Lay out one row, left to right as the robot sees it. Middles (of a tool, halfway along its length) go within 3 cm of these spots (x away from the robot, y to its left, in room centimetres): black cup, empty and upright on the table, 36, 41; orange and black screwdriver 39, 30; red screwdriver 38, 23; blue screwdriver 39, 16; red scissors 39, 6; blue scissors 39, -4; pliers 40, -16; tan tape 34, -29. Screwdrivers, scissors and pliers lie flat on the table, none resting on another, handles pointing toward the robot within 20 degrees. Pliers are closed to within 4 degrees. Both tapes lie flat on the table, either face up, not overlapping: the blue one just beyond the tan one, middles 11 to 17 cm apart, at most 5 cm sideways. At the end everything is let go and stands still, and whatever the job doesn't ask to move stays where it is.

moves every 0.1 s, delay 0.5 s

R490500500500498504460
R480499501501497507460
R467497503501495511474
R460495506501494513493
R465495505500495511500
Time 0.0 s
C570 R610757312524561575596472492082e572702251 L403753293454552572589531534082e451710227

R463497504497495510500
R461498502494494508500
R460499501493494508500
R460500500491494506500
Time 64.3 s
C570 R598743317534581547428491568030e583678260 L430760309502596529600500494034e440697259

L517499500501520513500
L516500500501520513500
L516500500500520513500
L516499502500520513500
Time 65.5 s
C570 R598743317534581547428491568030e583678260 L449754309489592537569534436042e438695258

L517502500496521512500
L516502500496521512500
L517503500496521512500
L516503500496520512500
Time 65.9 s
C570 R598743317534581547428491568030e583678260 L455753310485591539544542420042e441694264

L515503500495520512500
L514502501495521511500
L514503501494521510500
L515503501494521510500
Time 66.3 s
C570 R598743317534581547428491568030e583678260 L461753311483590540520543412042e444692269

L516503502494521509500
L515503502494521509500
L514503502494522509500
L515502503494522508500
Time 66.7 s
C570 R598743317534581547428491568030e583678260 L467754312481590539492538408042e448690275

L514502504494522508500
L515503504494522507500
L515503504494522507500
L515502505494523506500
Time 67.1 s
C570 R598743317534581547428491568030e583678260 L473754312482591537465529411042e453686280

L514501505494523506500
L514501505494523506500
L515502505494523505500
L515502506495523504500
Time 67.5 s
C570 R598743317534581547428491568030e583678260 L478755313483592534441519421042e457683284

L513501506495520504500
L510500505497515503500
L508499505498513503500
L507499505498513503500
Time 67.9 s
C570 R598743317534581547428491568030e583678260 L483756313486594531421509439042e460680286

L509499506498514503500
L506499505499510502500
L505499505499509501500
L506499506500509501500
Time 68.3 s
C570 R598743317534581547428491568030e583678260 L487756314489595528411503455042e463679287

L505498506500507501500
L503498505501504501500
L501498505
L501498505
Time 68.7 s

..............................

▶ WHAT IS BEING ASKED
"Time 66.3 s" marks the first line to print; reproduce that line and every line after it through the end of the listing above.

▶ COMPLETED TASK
Time 66.3 s
C570 R598743317534581547428491568030e583678260 L461753311483590540520543412042e444692269

L516503502494521509500
L515503502494521509500
L514503502494522509500
L515502503494522508500
Time 66.7 s
C570 R598743317534581547428491568030e583678260 L467754312481590539492538408042e448690275

L514502504494522508500
L515503504494522507500
L515503504494522507500
L515502505494523506500
Time 67.1 s
C570 R598743317534581547428491568030e583678260 L473754312482591537465529411042e453686280

L514501505494523506500
L514501505494523506500
L515502505494523505500
L515502506495523504500
Time 67.5 s
C570 R598743317534581547428491568030e583678260 L478755313483592534441519421042e457683284

L513501506495520504500
L510500505497515503500
L508499505498513503500
L507499505498513503500
Time 67.9 s
C570 R598743317534581547428491568030e583678260 L483756313486594531421509439042e460680286

L509499506498514503500
L506499505499510502500
L505499505499509501500
L506499506500509501500
Time 68.3 s
C570 R598743317534581547428491568030e583678260 L487756314489595528411503455042e463679287

L505498506500507501500
L503498505501504501500
L501498505
L501498505
Time 68.7 s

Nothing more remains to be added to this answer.